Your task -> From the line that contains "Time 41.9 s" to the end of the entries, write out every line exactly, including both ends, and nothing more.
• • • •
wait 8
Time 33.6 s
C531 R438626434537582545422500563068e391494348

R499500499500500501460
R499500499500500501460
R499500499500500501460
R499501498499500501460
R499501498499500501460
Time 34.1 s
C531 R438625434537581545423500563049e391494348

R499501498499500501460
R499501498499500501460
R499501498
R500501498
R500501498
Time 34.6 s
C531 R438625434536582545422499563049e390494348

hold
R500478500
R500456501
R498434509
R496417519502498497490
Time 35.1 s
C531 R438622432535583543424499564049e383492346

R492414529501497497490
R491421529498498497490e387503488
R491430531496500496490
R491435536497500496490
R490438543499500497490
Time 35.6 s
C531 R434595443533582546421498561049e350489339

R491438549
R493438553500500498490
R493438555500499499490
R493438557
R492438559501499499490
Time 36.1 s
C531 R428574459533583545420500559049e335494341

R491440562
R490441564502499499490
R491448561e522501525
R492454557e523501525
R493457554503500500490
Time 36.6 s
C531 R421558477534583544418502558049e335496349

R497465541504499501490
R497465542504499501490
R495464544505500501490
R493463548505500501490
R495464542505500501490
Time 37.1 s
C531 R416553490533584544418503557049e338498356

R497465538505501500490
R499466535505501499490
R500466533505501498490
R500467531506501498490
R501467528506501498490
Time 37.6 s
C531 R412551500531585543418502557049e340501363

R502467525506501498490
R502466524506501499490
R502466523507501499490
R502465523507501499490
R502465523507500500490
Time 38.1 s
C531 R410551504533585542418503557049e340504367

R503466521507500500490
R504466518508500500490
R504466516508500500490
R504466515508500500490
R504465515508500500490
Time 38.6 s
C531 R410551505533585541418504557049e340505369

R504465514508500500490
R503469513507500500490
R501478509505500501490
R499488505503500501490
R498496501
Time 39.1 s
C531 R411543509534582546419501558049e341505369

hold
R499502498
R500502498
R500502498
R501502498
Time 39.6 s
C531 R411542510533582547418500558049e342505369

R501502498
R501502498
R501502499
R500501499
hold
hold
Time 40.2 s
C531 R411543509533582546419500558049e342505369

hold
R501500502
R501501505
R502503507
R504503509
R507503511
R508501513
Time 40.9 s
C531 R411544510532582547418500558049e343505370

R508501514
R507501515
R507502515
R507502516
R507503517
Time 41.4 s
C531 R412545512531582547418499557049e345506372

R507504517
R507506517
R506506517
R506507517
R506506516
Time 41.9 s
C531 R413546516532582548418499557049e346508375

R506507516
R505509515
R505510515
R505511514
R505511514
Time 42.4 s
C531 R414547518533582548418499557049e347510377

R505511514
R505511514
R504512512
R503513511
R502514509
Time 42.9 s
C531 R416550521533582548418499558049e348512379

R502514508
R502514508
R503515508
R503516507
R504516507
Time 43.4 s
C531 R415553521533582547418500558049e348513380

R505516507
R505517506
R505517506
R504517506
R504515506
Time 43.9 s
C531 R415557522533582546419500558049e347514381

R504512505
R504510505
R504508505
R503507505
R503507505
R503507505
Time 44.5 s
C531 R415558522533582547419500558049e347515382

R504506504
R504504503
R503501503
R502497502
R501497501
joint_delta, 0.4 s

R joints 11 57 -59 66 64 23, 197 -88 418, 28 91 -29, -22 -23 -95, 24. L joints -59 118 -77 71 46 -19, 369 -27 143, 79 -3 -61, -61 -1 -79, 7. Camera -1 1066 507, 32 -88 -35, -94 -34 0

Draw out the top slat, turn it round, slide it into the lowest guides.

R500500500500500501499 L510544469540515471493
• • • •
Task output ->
Time 41.9 s
C531 R413546516532582548418499557049e346508375

R506507516
R505509515
R505510515
R505511514
R505511514
Time 42.4 s
C531 R414547518533582548418499557049e347510377

R505511514
R505511514
R504512512
R503513511
R502514509
Time 42.9 s
C531 R416550521533582548418499558049e348512379

R502514508
R502514508
R503515508
R503516507
R504516507
Time 43.4 s
C531 R415553521533582547418500558049e348513380

R505516507
R505517506
R505517506
R504517506
R504515506
Time 43.9 s
C531 R415557522533582546419500558049e347514381

R504512505
R504510505
R504508505
R503507505
R503507505
R503507505
Time 44.5 s
C531 R415558522533582547419500558049e347515382

R504506504
R504504503
R503501503
R502497502
R501497501
joint_delta, 0.4 s

R joints 11 57 -59 66 64 23, 197 -88 418, 28 91 -29, -22 -23 -95, 24. L joints -59 118 -77 71 46 -19, 369 -27 143, 79 -3 -61, -61 -1 -79, 7. Camera -1 1066 507, 32 -88 -35, -94 -34 0

Draw out the top slat, turn it round, slide it into the lowest guides.

R500500500500500501499 L510544469540515471493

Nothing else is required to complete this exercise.